Jesus’ administration of the law in no way lowered the standards of human conduct. On the contrary, He raised those standards (Matthew 5:20-22, 27-28). At the same time, He introduced the element of mercy (John 8:3-11).
Jesus today administers the law in three important ways. First, we have His teachings as recorded in the gospels. These are full of revelations of God’s intent in giving the law.
Second, Christ administers the law personally, as He lives in each of us. As we answer questions for ourselves, Christ in us leads, directs, and teaches. He promised that the Holy Spirit would lead us into all truth.
Third, Christ administers the law collectively through the ministry. The ministry does not interfere in our private lives, but they are authorized to interpret the law where it affects our actions as a group.
When we understand these things, we can fully grasp the meaning of the New Covenant promise: “For this is the covenant that I will make with the house of Israel after those days, saith the Lord; I will put my laws into their mind, and write them in their hearts: and I will be to them a God, and they shall be to me a people” (Hebrews 8:10).
Small wonder David sang:
Open thou mine eyes, that I may behold wondrous things out of thy law…O how love I thy law! It is my meditation all the day. Thou through thy commandments hast made me wiser than mine enemies: for they are even with me. I have more understanding than all my teachers: for thy testimonies are my meditation. I understand more than the ancients, because I keep thy precepts. I have refrained my feet from every evil way, that I might keep thy word. I have not departed from thy judgments: for thou has taught me. How sweet are thy words unto my taste! Yea, sweeter than honey to my mouth! Through thy precepts I get understanding: therefore I hate every false way…Deal with thy servant according unto thy mercy, and teach me thy statutes. I am thy servant; give me understanding, that I may know thy testimonies. It is time for thee, Lord, to work: for they have made void thy law.

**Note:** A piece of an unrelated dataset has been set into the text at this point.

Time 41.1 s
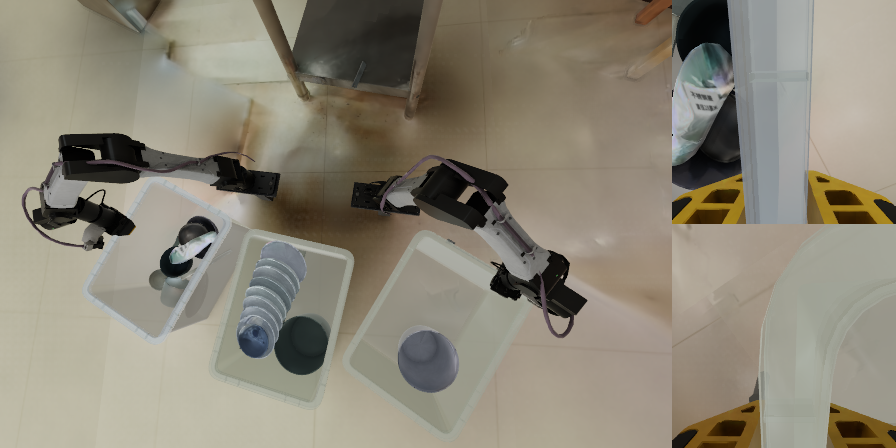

Therefore I love thy commandments above gold; yea, above fine gold. Therefore I esteem all thy precepts concerning all things to be right, and I hate every false way. Thy testimonies are wonderful: therefore doth my soul keep them…Thy word is true from the beginning: and every one of thy righteous judgments endureth for ever…I rejoice at thy word, as one that findeth great spoil. I hate and abhor lying: but thy law do I love. Seven times a day do I praise thee because of thy righteous judgments. Great peace have they which love thy law: and nothing shall offend them [Psalm 119:18, 97-104, 124-129, 160, 162-165].